Despite a number of proposed modifications, band theory has failed to explain electron conduction, metallic behavior and other physical properties in these new superconductors that can carry electricity without resistance at much higher temperatures than previously had been possible.
Discovery of the new superconductors created tremendous excitement both among basic scientists and those interested in potential applications such as more efficient electrical generators, lossless powerlines and magnetically levitated vehicles. Slower than anticipated progress toward the goal of room temperature superconductivity has dampened the excitement of those looking for short-term applications. But interest has remained high among basic researchers, who argue that improved understanding of how these materials work is the most likely way to achieve this difficult and elusive goal.
Now a group of scientists at Stanford and the Massachusetts Institute of Technology has published the results of a series of experiments on six high temperature superconductors. They hope that their data will provide an empirical basis for developing a more general theory of electron transport that can describe not only how electrons move through materials where band theory works extremely well but also how they move within materials like high temperature superconductors, where the current theory breaks down.

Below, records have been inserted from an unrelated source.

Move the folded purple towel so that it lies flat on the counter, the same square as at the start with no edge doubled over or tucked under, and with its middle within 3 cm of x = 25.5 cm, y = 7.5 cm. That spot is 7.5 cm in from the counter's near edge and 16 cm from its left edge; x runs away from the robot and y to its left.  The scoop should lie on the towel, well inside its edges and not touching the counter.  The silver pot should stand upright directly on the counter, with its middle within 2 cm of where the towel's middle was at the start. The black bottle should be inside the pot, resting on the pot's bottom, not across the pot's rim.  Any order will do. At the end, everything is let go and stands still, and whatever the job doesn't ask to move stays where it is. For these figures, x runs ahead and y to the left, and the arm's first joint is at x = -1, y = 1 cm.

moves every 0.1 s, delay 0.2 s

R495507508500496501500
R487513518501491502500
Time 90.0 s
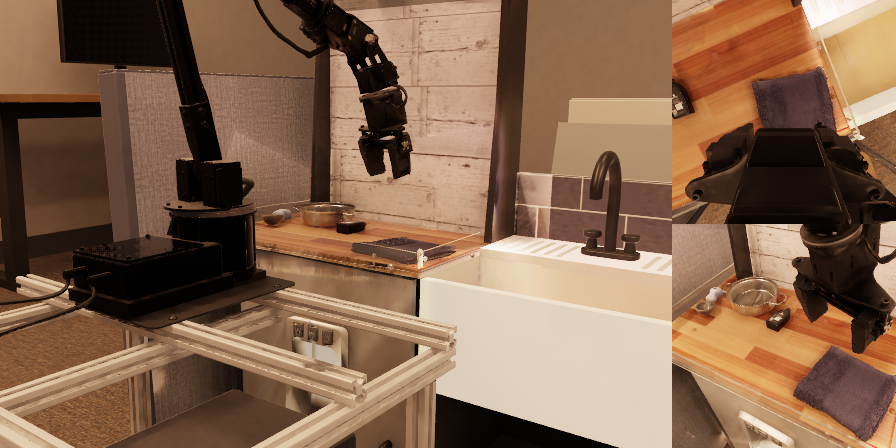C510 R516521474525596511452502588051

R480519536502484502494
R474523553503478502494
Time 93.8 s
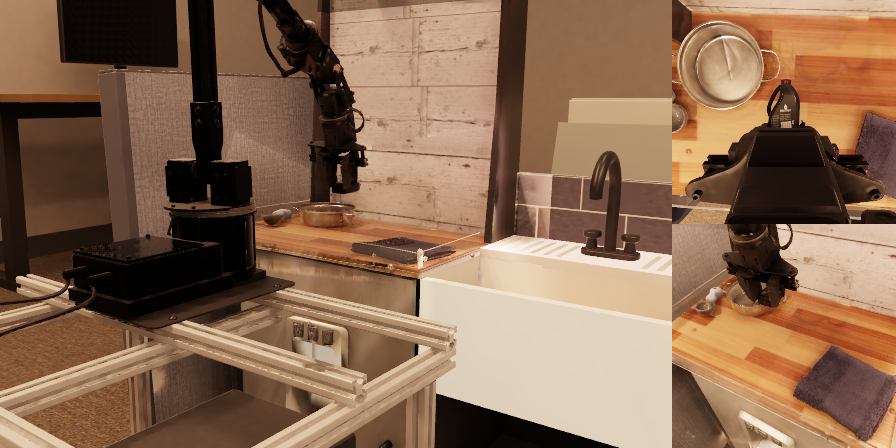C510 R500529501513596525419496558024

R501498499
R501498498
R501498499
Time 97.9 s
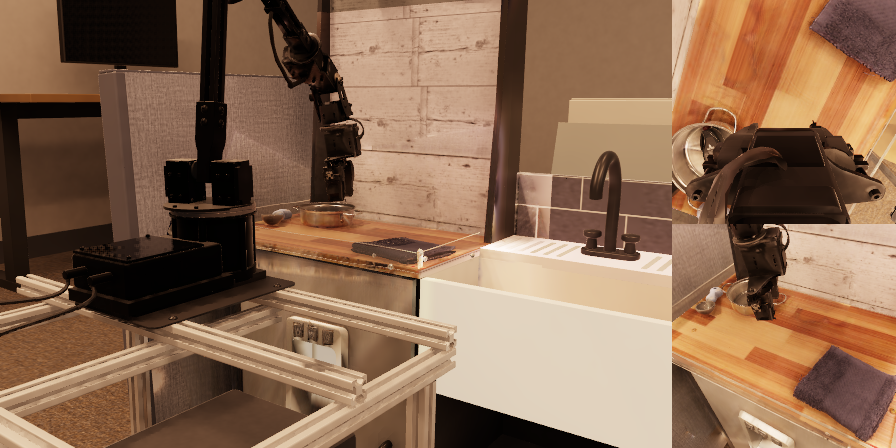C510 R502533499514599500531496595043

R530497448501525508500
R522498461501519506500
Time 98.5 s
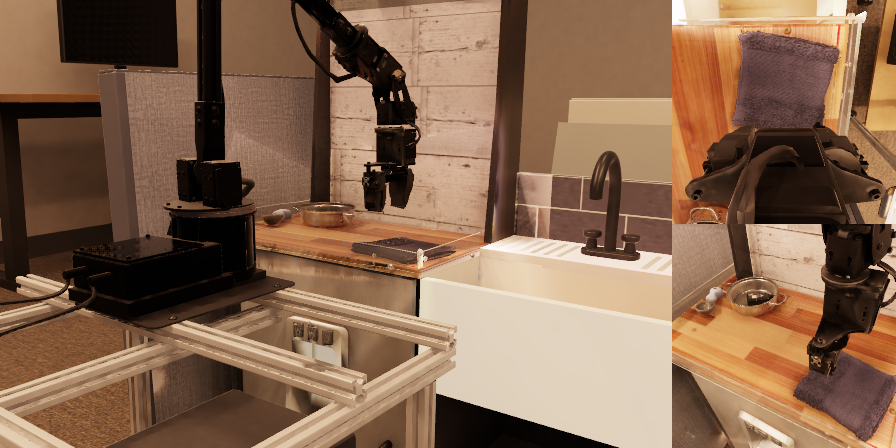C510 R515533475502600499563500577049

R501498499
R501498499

“There are things going on in these materials that band theory can't explain,” says Zhi-Xun Shen, assistant professor of applied physics at Stanford, who headed the research effort. “That is one of the reasons that they have such surprising properties.”
The paper reports the results of the most detailed studies of high temperature superconductors yet performed by a demanding experimental technique called photoemission spectroscopy, which provides direct information about electron movement within such materials. Its authors are Shen; William E. Spicer, Stanford professor emeritus of electrical engineering; Stanford graduate student David M. King; Stanford Linear Accelerator Center physicist Daniel S. Dessau; and postdoctoral fellow Barry O. Wells of the Massachusetts Institute of Technology.

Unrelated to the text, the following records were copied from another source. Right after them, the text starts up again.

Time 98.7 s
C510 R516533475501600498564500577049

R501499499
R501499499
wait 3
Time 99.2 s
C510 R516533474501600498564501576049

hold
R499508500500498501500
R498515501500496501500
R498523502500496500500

(A similar analysis of a single high temperature superconductor published two years ago in Physical Review Letters by this group was recently ranked by the Institute for Scientific Information as one of the 10 most highly cited physics papers last year.)
"For a number of years, we have known that band theory doesn't explain electron transport in certain materials, such as transition metal oxides like nickel oxide, but this has largely been ignored because the theory has proven so successful on commercially important materials like silicon," says Spicer, who helped pioneer photoemission spectroscopy.

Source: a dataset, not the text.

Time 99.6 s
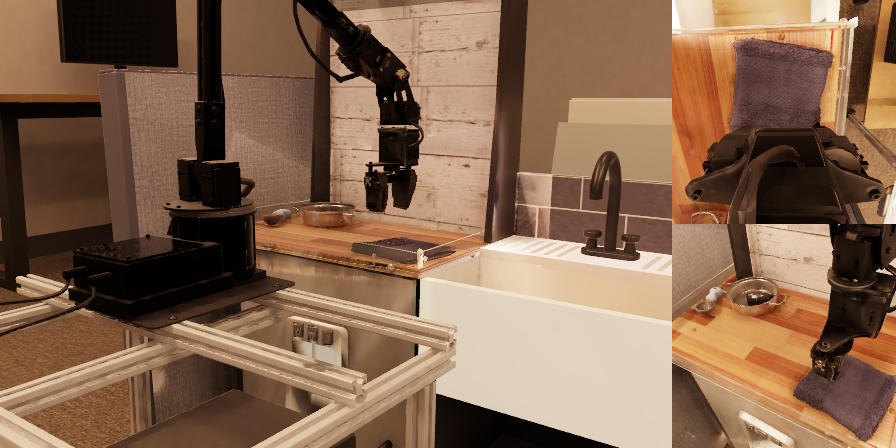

Band theory, more properly called one-electron band theory, provides a conceptually simple explanation for electron transport. Instead of dealing individually with the millions of electrons that flow through a solid, the theory starts with an individual electron. It then approximates the complex interplay of forces acting upon that electron with a series of wave functions that represent the average conditions that an electron experiences. This approximation has proven remarkably accurate for estimating electron flow in silicon chips and many other materials.
"In materials like the new superconductors, however, the electrical and magnetic interactions between electrons appear to be so strong that the one-electron approximation of band theory no longer works," says Shen.
Instead, he and his colleagues argue that a fundamentally different approach will be necessary. This different approach is called many-body theory, because it explicitly takes into account the electrical interactions between large numbers of individual electrons. Band theory is delocalized, that is, the exact location of the electron is unimportant. In fact, there is no restriction against two electrons occupying the same site - something that cannot happen in real life because of the strong electrical repulsion between electrons.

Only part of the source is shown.